The Life and Times of Florence Knitingale

Thursday, March 15, 2007

Assorted Nonsense

First things first: Happy Lips Appreciation Day (a day early....the opposite of procrastination, I believe, is the tendency to bounce in one's chair impatiently while failing miserably to wait for something in a mature fashion). My reasoning (if I have any, which is questionable) is either that many of you will not be reading this until tomorrow, or that I spaced out which day was which and had already downloaded the picture and was too lazy to change it. If you're a betting soul, place money on the latter.

Second things second: Ang, you asked the other day if I live way far away from the college and if that's why I get up at 5:00am on school days. I actually live about 20 minutes from school, but I exercise for an hour every morning due to my ass's unfortunate tendency to disguise itself as a barn if I don't.

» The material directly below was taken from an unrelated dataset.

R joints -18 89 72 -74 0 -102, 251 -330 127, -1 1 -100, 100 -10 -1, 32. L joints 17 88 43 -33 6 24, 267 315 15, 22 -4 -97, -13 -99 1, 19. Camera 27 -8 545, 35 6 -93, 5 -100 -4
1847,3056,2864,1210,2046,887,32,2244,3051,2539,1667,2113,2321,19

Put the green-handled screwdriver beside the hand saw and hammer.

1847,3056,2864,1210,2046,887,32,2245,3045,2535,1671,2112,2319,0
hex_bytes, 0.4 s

It's really quite a cunning disguise--everything but the chickens (which is good...cause who wants a chicken butt?)--and yet, I quash it. Truly, I am the enemy of body part creativity.
I would like to say that I'm one of those hard-body types who drink protein shakes and pump iron and have little etched shadows all over where their muscles show up....but I'm afraid one of you might hurt yourselves laughing at that one, and rightly so. The reality is me stumbling out of bed and into a pair of old flannel boxers and a stretched out jog bra, a t-shirt that will likely be inside out, and a pair of socks, and then installing myself on one of our exercise machines with a blank look on my face until my legs give out, my heart stops, or the news on TV stops being interesting (the real exercise buffs will tell you that watching TV while exercising is wimpy and takes away from the workout; I say that I'm older and more cunning than they are and they can just tell me that to my old, weary face any time they think they're tough enough). Sometimes I unravel thrift store sweaters while I exercise, but learn from my mistakes if you're considering this. Seems that the sprockets on exercise bikes don't actually like mohair (which rather makes me wonder why it felt compelled to eat the stuff...but that's another story. A pink, fluffy, greasy, and terribly sad story.).

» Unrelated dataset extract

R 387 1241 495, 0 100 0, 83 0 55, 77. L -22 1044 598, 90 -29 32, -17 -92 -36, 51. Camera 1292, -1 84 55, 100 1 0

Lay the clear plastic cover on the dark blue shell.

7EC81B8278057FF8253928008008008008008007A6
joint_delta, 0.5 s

Monica is back at last, having finally ended her 20 days of tyranny and oppression by the little gremlins that live inside all computers (I failed computer science once...I'm not sure why, seeing as how I have such an obvious, razor-sharp grasp of their inner workings). Hi, Monica! Welcome back to cyberland. In your honor, I offer some cat porn.

Another one of Miss, our own personal egg on stilts (seriously, she has a round little body and toothpick legs and the vet assures us she's quite healthy--just funny looking...which I'm pretty sure isn't a REAL medical term). She looks quite deep and mysterious here...but I can assure you that she's almost certainly thinking something along the lines of "chair soft. chair good. mmmmm." Not the brightest spark, our little stilted egg.

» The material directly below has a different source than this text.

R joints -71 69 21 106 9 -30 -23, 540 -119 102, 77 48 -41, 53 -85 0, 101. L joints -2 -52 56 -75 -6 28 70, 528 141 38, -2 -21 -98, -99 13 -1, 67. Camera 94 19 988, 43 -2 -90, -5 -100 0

I know, though, that you're waiting for Ed, so here you go--a veritable orgy of Edness:

Yes, I was lying on the floor with my cat. Trust me when I say you are no more puzzled by this behavior than he was.

I like to kid myself that he's nestling his head against mine affectionately, and not actually laying it down in disgust because his humans are so impossibly strange. It's not like he can tell anyone any different, right?

While I'm here, I'd also like to make note of a strange burglar that seems to be visiting our home. He doesn't take anything, so I'm inclined to think it's some sort of strange fixation (the mental health issue--not the stretchy sock yarn from Cascade). Indeed, since Mr. K assures me that he always empties out his Pepsi cans prior to leaving them for me to take to the recycling bin, and since I dumped a third of a can of the stuff down my Seahawks fuzzy pants this morning on the way to said recycling bin (which, by the way, I feel certain will have a negative impact on my cheering ability...someone has a lot to answer for if the upcoming season goes badly), it is clear that the burglar is actually pouring soda back into the empty cans while we sleep! Not only that, he also takes the bread out after Mr. K has conscientiously put it away, sprinkles crumbs all over the counter after Mr K cleans them up, and takes Mr. K's clothes from the dirty clothes hamper to spread maliciously around the room. A right little git, this burglar. I haven't caught him in the act...but who else could it be? I can't think of a single other soul who would watch Mr. K put fresh towels out and then take them and put them right back in the linen closet so that I have to run down the hall wet and naked to get one.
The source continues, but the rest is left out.